La poesia di Emanuele Giudice è una poesia che, alimentata da un pensiero lucido, appassionato e costruttivo, non tace il “dubitare”, ma lo trasforma in “dire”. Il dubitare non impedisce infatti il dire, ma lo sollecita, lo genera di continuo, gli conferisce credibilità. Non a caso, forse, “dubitare” e “dire” sono due verbi che troviamo accostati nella prima poesia della raccolta, che dà il titolo al libro: “Oltre la rete di ragno che m’invento”. Ed in questa stessa poesia, Emanuele scrive: “Oltre la rete di ragno che m’invento/ vedo stelle a miliardi”. Il poeta, è vero, può impigliarsi nel reale che gli provoca sofferenza, può impigliarsi nelle sue stesse contraddizioni, nelle insidie che lui stesso s’inventa, ma poi riesce a spingere il suo sguardo oltre, riesce a vedere stelle a miliardi. E vuole raccontare questa sua visione. Così, lo sguardo di Emanuele Giudice ha in sé sia il piccolo che lo smisurato, perché vive di una costante tensione tra effimero ed eterno. Eppure, proprio nel provvisorio, è in grado di scorgere la bellezza, una bellezza non priva di dolore, ma pur sempre segno di quell’infinito a cui il poeta tende incessantemente.

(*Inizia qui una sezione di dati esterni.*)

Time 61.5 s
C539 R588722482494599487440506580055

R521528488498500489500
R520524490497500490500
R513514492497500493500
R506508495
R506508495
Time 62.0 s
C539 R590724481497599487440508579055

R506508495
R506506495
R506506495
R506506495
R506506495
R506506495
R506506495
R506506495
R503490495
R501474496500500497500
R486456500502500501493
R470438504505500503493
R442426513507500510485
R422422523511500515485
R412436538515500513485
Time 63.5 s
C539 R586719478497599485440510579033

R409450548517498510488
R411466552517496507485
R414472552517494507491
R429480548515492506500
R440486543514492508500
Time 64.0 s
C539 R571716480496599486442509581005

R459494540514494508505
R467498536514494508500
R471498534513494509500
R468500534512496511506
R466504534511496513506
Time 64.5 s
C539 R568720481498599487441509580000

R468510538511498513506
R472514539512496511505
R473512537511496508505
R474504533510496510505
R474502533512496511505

E forse, tra le aspirazioni di Emanuele Giudice, vi era anche quella di assomigliare al mare, al mare così presente nel suo quotidiano e nella sua poesia, al mare che “esibisce una calma che traduce l’eterno/ ed evoca memorie/ di furiose battaglie contro il caos” (MARE IMMOBILE). A mio parere, Emanuele, nelle battaglie della sua vita –una vita che, lo ripeto, io posso soltanto intuire in parte e da lontano- è riuscito a vincere il caos, perché per fortuna non ha mai ceduto alla tentazione di negarlo…
di Raffaela Fazio.

Raffaela Fazio è nata ad Arezzo nel 1971 e vive a Roma, città in cui si è stabilita per lavoro dopo aver vissuto in vari paesi europei dal 1990 al 1999 (Francia, Germania, Inghilterra, Svizzera, Belgio). Laureata in lingue e politiche europee (Grenoble) e specializzata in interpretariato (Ginevra), ha poi conseguito un diploma in scienze religiose ed un master in beni culturali della Chiesa (Roma), interessandosi in particolare all’iconografia cristiana. Dopo una primissima raccolta di poesie giovanili intitolata “Corolle” (1987 – Premio Giuseppe Dessì), ha pubblicato “Per ogni cosa incompiuta” (2008), “A un filo più lento” (2010), “Ogni onda è il mare. Rime da regalare” (2011), “A garante il mistero” (2012), “La boîte” (2013), “L’arte di cadere” (2015).